В его характере откроется нечто новое, когда мы узнаем, что свой медовый месяц он потратил на написание эссе на тему «Чувствительны ли метафизические истины к тем же свидетельствам, что и математические истины» с целью получить приз Берлинской академии наук. Что думала его молодая жена по этому поводу, неизвестно, но она, вероятно, была довольна, когда ее супруг победил Иммануила Канта, заняв первое место и выиграв крупную премию в пятьдесят дукатов. В качестве бонуса король Фридрих Великий наградил его титулом «охраняемого еврея» и освободил всю его общину от уплаты еврейских налогов – хотя когда Академия избрала его своим членом, король отказался утвердить это решение (президент Академии сожалел, что Мендельсон обладал всеми нужными качествами, кроме крайней плоти).

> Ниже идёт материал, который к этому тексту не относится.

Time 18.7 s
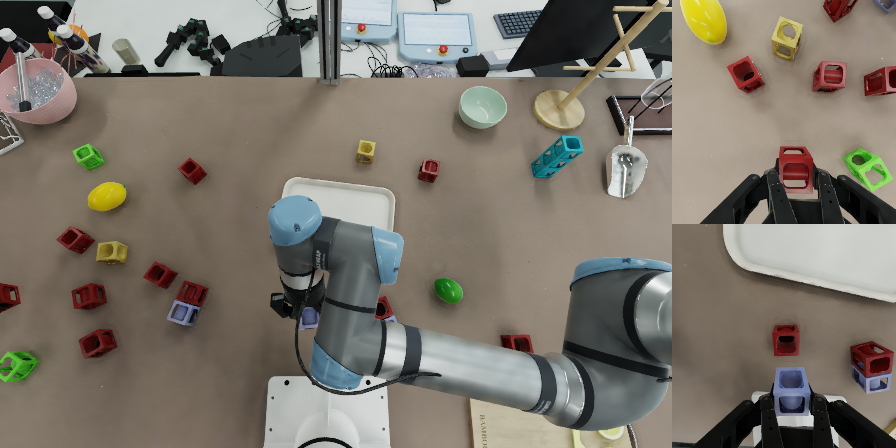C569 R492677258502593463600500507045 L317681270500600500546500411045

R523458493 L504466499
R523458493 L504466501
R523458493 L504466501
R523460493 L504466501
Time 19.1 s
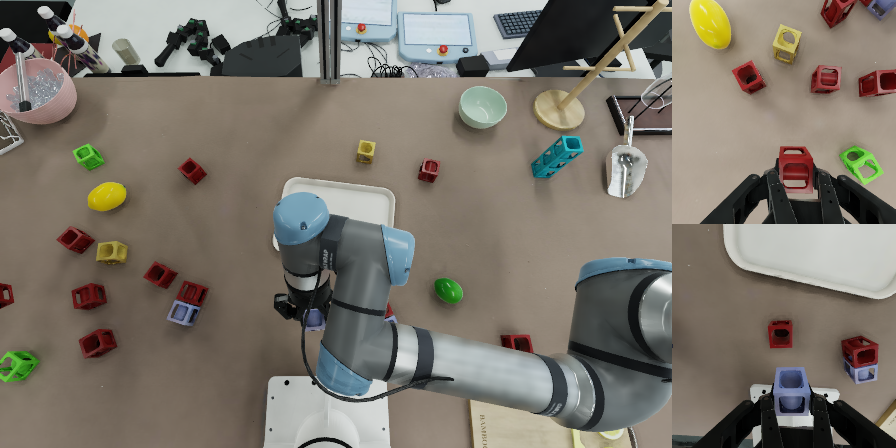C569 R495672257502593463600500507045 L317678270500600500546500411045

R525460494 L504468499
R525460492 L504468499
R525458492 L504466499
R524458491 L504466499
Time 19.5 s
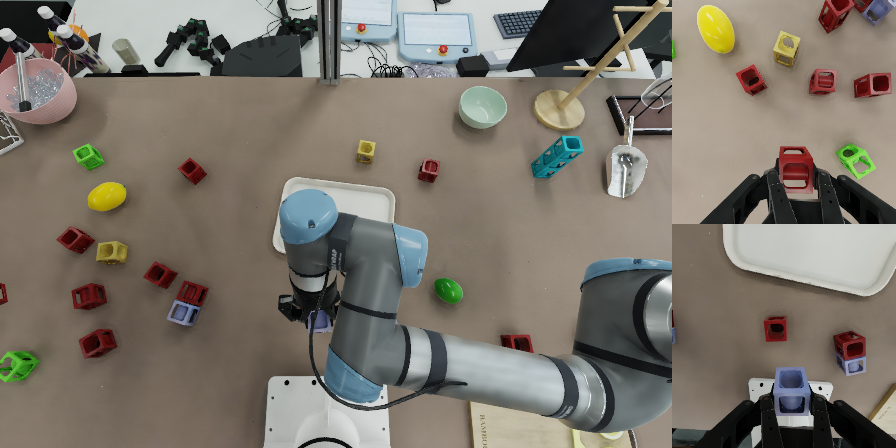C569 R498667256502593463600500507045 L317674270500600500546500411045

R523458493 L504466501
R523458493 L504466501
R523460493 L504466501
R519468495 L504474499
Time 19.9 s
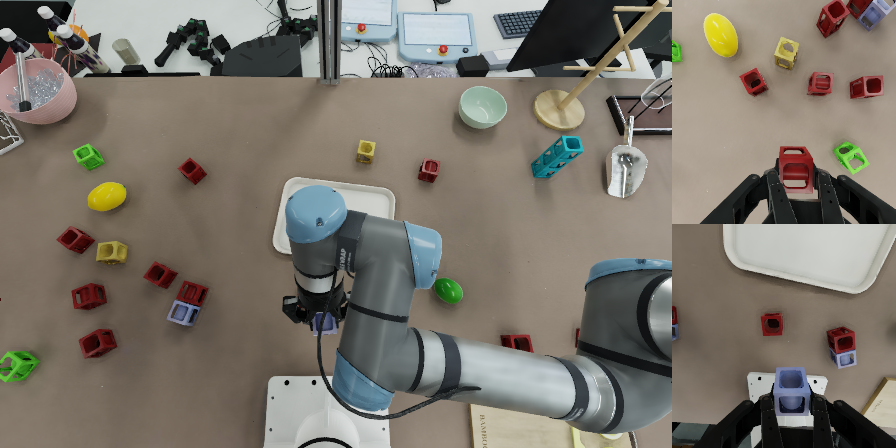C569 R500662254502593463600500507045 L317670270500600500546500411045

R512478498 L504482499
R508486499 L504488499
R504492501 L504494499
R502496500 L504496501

Мендельсон легко справился с оскорблением и по-своему повернулся к нему спиной. Никогда не робевший перед властями и влюбленный в немецкий язык и культуру, он счел неприемлемой современную ему моду на французский язык, жалуясь, что он «слишком ненадежен для систематического чтения трактатов с должным усердием», и проявил особое безрассудство, критикуя Фридриха Великого за то, что тот предпочитал писать стихи по-французски, а не на своем родном языке. Легенда гласит, что этот горбатый еврей, выучивший немецкий подростком, будучи призван к королю во дворец Сан-Суси для ответа, объяснил, что «кто бы ни писал стихотворные пьесы о кеглях и кто бы ни играл в кегли, будь он королем или крестьянином, он должен иметь при себе тренера, который объяснил бы ему, как следует играть».